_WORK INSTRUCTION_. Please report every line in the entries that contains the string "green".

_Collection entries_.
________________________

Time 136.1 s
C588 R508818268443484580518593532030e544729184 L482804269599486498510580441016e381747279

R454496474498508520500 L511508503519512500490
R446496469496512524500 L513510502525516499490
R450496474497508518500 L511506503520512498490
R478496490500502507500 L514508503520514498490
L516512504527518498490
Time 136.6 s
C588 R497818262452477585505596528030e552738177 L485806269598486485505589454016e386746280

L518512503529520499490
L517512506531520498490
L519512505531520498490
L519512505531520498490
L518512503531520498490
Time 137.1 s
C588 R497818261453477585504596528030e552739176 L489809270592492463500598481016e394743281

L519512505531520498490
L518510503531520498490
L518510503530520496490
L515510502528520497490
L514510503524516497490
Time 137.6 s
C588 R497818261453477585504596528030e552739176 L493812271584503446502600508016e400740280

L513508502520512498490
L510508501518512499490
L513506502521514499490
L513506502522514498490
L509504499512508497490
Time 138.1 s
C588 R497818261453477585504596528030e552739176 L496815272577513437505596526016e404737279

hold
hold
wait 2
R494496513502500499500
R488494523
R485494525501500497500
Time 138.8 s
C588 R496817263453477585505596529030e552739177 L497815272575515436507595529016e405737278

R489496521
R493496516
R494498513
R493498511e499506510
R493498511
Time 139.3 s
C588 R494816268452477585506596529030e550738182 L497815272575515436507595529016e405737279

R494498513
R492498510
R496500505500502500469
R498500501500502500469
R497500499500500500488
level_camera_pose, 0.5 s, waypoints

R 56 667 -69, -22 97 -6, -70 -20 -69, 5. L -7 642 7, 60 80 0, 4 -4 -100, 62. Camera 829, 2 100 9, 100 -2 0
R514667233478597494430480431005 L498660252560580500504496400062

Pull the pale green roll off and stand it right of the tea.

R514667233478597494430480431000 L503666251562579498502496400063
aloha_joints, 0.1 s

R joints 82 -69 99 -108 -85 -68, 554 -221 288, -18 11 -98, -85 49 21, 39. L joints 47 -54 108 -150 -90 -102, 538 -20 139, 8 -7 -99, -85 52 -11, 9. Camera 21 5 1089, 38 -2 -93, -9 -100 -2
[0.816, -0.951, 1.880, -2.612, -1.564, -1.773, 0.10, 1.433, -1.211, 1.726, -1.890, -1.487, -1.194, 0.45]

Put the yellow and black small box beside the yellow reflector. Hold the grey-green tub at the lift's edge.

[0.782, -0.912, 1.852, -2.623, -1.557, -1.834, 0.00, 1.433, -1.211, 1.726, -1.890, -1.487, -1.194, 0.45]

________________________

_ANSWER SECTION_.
Pull the pale green roll off and stand it right of the tea.
Put the yellow and black small box beside the yellow reflector. Hold the grey-green tub at the lift's edge.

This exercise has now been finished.